Of course distance based charging is not new. Even excluding the handful of US states with rather simple paper based truck weight/distance taxes, New Zealand has been a pioneer with distance based Road User Charges (RUC) since 1978 for all vehicles over 3.5 tonnes on all public roads, and all diesel vehicles (including cars, vans and other light vehicles). Switzerland introduced distance based charging, called the LSVA, in 2001 on all vehicles over 3.5 tonnes on all public roads (after a referendum). Germany more famously introduced distance based charging, called LKW-Maut, in 2005 on all trucks over 12 tonnes on all motorways (and some A roads). Austria introduced distance based charging, called Go-Maut, for all vehicles over 3.5 tonnes on motorways in 2004. The Czech Republic, Slovakia and Poland also have similar systems using different technology. French and Belgian administrations are progressing such systems for introduction in the next couple of years, with the Danish government announcing it intends to introduce such a heavy vehicle charging system as well.
Watch this space
From economics, policy and technological points of view, distance based charging of vehicles is by far the most interesting concept of any form of road pricing. It is directly tied to use, and has the potential to vary by factors that directly influence infrastructure costs and the efficient use of the infrastructure. Debate on shifting from existing fuel and ownership taxes to distance based charging has only emerged in the United States in the past five years, and is also emerging in Australia. The systems in Europe have been driven by the desire to gain revenue from foreign truck operators using national highways whether or not they ever pay fuel tax. In the US and Australia, that dimension has largely been ignored (although it may prove lucrative for some states in both countries), but is more about replacing other taxes. The questions arising from this concept form a very long list, and will challenge not only existing tax mechanisms, but also the management and governance of highways more generally, the allocation of expenditure on them and will mean, in effect, that all roads can be "toll roads".
The drivers of this debate are political and technological. There are also substantial political barriers to progress on MBUF in the USA that cannot be underestimated, as motorists view paying as being a negative regardless of the means used. However, the fact that most policy makers have started acknowledging that a shift to MBUF/distance based charging is desirable or even inevitable, is an enormous first step along a long path of transition. For now the biggest issue is what such a transition will mean, and how to do it in a way that achieves public and political acceptability. It isn't the technology that is the problem - it is how to address the enormous bubble of cynicism, distrust and ignorance around charging for using roads and spending money on roads that exists today.

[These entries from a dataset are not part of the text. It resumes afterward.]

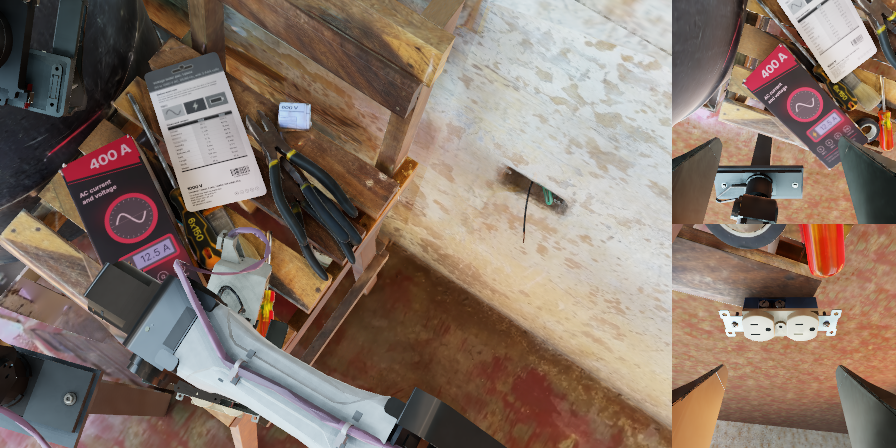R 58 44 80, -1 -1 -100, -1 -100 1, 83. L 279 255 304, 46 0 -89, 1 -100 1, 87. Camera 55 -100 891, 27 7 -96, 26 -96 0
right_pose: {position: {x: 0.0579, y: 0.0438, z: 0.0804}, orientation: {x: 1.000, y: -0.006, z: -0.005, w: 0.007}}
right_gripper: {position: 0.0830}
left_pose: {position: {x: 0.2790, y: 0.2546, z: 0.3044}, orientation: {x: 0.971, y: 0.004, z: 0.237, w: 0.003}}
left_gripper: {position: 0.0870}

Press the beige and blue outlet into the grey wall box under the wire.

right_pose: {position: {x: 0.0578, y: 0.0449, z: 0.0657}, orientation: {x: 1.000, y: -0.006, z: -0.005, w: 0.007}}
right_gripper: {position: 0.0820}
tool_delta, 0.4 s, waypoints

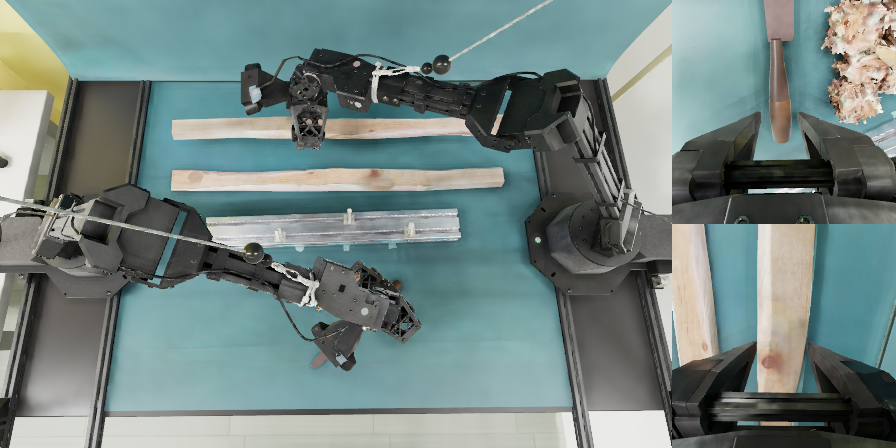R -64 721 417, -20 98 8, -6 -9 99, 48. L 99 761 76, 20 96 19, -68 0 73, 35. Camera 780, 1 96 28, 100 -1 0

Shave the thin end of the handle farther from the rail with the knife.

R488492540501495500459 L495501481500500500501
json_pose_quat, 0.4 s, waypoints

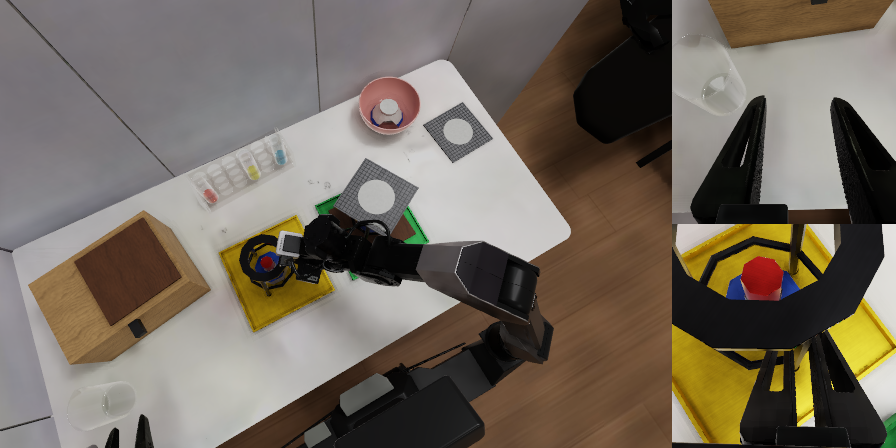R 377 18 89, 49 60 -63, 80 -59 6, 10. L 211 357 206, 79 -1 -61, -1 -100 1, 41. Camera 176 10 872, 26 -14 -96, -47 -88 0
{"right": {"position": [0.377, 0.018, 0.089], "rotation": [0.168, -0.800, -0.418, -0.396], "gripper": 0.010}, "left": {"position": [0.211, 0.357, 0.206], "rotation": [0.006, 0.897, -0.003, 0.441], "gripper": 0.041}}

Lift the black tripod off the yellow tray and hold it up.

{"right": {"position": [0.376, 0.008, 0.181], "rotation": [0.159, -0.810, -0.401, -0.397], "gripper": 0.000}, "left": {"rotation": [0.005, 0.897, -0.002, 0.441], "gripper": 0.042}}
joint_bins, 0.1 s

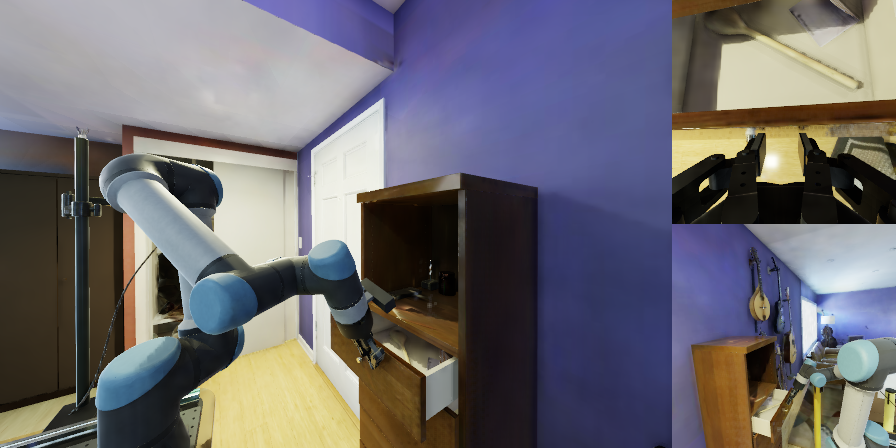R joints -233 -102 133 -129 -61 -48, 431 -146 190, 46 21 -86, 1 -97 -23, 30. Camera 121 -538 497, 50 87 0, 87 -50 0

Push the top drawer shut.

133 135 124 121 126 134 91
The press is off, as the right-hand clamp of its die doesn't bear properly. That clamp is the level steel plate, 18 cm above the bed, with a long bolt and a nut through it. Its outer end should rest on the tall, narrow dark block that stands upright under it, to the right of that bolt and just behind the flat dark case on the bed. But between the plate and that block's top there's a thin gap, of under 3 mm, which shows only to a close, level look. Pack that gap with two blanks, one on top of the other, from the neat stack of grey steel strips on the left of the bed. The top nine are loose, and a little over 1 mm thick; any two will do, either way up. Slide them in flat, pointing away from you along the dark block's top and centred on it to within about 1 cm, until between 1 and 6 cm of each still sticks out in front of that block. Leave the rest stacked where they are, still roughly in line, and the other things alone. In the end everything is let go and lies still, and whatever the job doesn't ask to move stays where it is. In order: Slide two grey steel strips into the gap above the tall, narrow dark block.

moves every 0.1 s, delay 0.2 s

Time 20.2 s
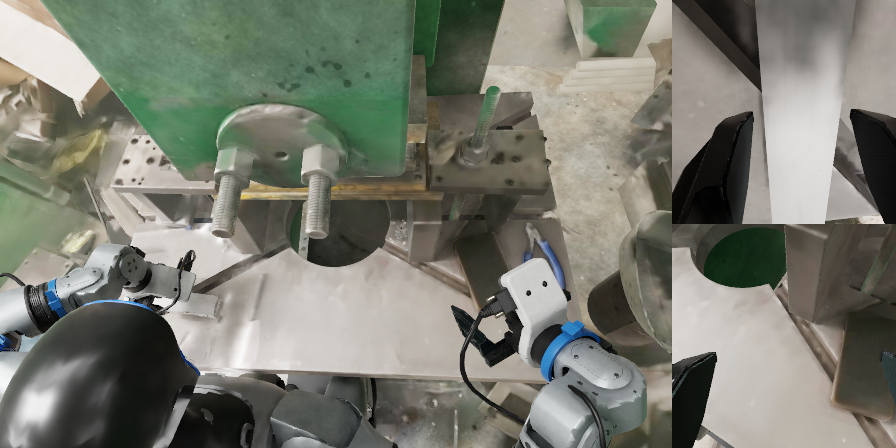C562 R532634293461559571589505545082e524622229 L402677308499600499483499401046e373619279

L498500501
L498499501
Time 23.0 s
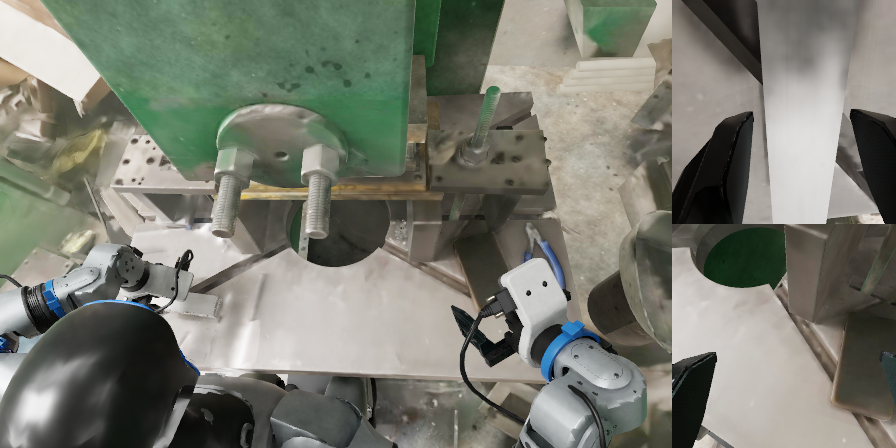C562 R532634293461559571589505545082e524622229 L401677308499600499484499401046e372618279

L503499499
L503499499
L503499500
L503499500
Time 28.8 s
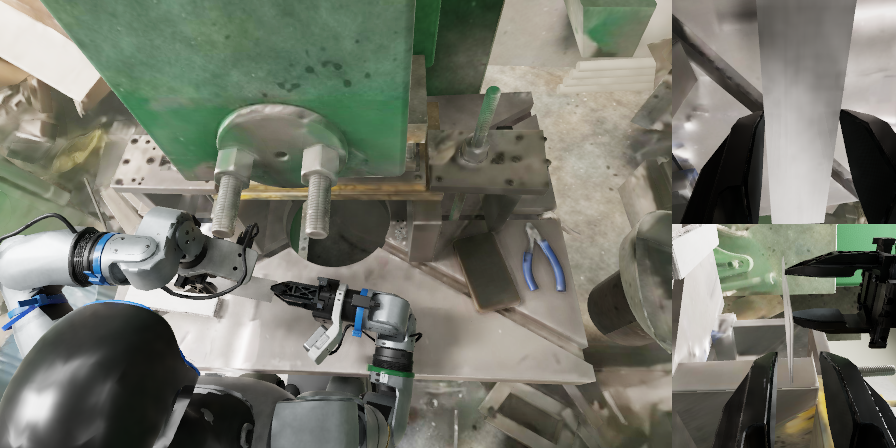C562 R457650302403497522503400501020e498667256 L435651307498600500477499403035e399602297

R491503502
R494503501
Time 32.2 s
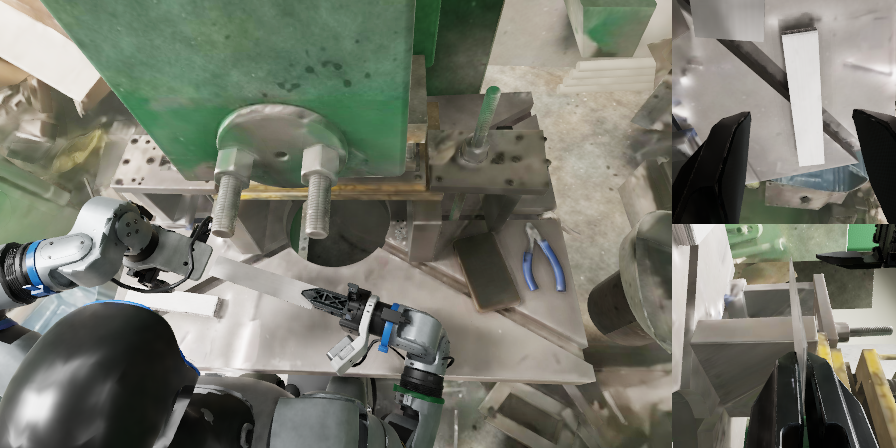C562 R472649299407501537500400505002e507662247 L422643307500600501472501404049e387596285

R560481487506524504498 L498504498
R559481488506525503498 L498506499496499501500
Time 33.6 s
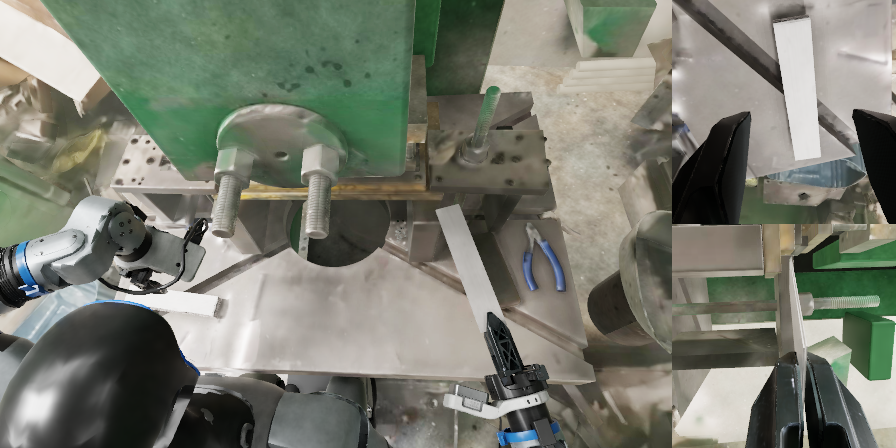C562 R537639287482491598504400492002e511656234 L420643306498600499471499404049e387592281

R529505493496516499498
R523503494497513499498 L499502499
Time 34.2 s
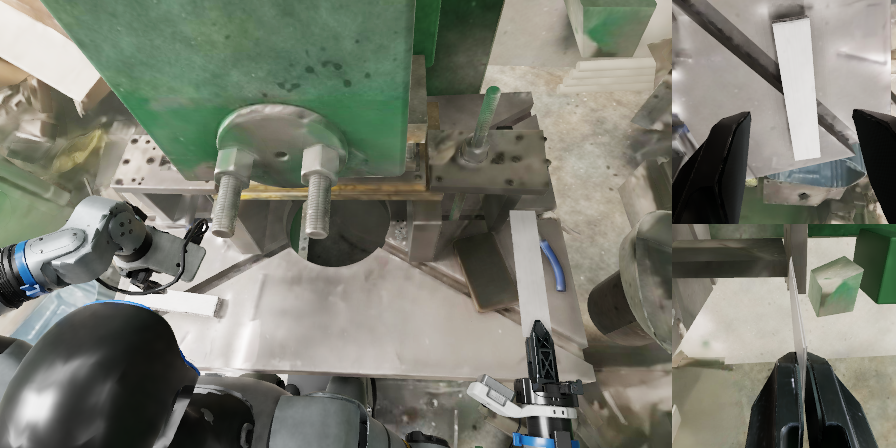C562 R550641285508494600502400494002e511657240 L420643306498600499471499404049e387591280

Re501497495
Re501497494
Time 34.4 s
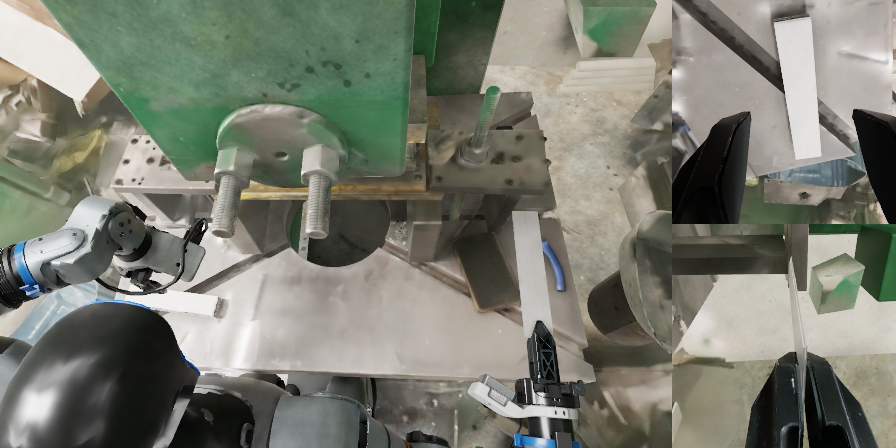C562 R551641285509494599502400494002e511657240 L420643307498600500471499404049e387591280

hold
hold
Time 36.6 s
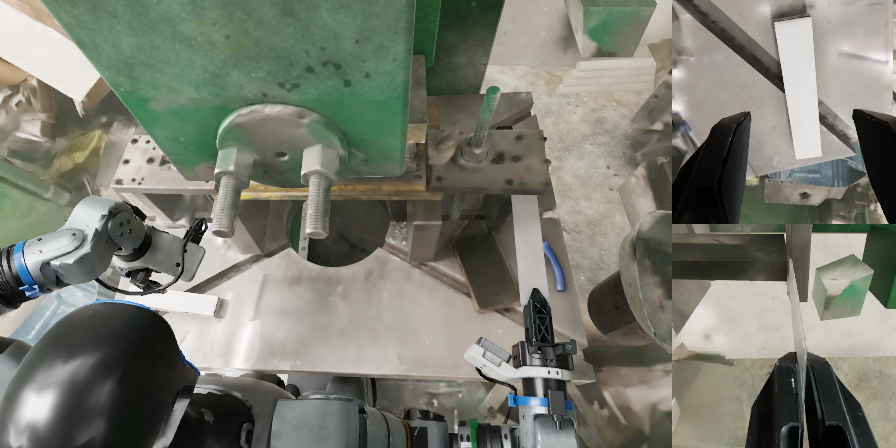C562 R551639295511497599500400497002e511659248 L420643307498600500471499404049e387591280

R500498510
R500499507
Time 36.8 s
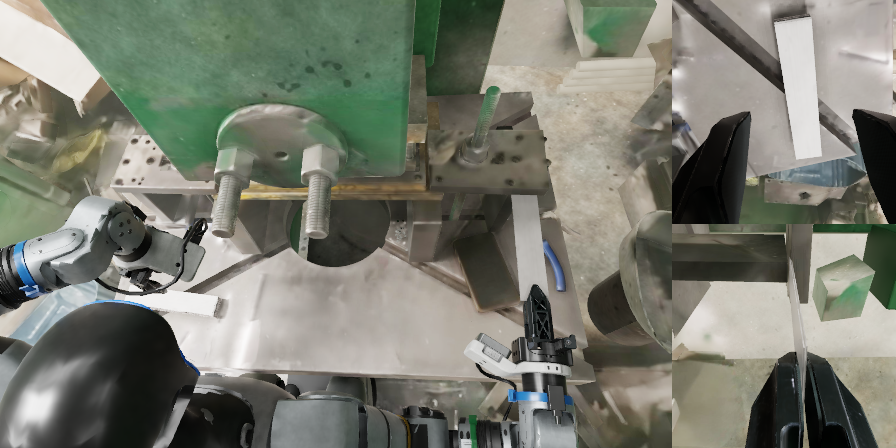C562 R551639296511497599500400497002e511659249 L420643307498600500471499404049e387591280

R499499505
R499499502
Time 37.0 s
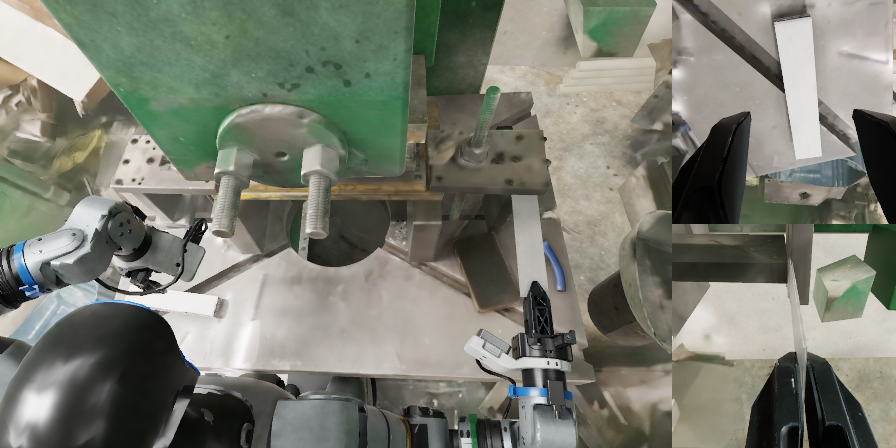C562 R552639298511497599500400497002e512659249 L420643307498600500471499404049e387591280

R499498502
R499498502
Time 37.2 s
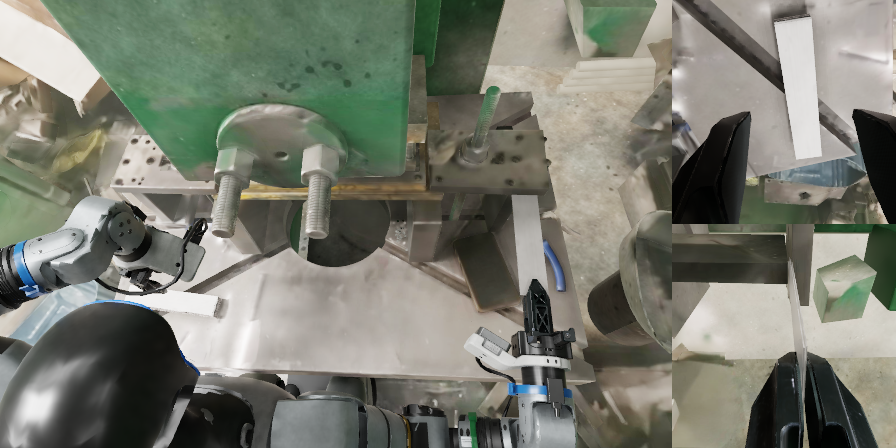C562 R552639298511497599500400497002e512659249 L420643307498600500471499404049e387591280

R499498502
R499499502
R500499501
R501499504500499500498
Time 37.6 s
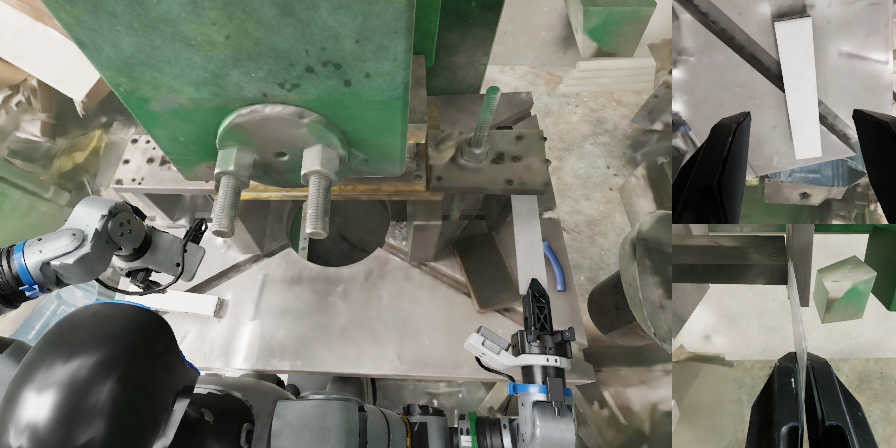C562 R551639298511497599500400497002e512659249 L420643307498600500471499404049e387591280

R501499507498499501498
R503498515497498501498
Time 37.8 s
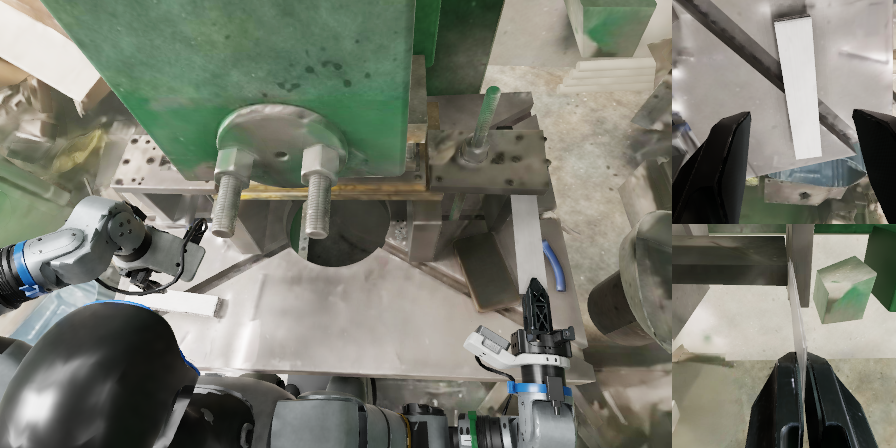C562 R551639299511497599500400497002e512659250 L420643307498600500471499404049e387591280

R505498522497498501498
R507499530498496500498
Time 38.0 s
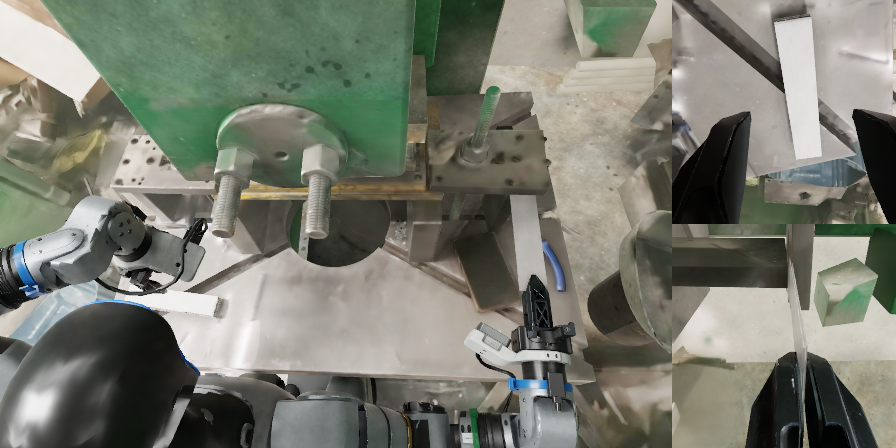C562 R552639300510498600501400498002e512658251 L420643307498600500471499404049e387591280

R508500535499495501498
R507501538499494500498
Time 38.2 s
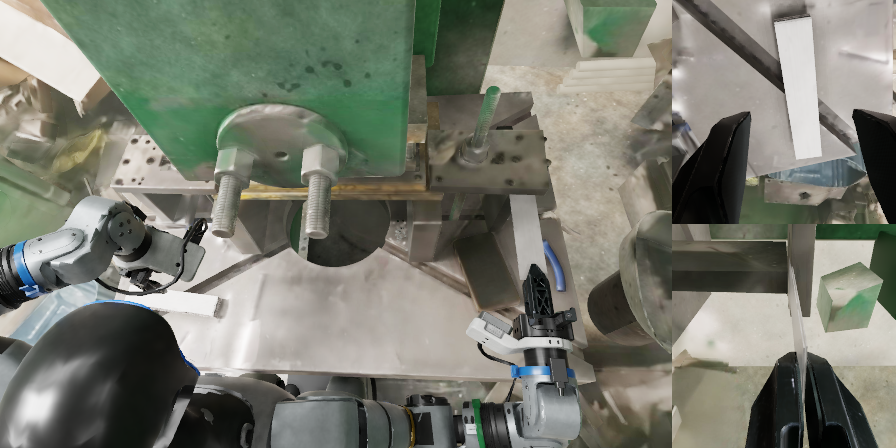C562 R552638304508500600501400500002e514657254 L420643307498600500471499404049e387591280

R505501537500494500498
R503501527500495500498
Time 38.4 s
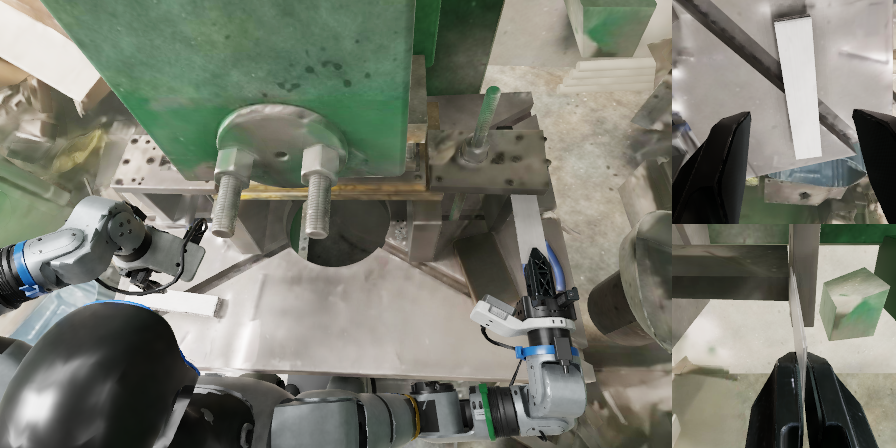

I will be writing up a few points on the Symposium in coming weeks, focusing on some of the critical points as I see them in promoting and developing MBUF systems, acknowledging some key presenters. Only a decade ago, it was Europe that was at the forefront of moving on road pricing with studies and interest in pricing to relieve congestion and better price road use to reduce externalities and finance infrastructure. Today, that centre of gravity is moving to the United States. Hopefully this will mean lessons learnt across continents in this sector can be shared, so that workable, affordable, acceptable and efficient options can be embraced in the years ahead.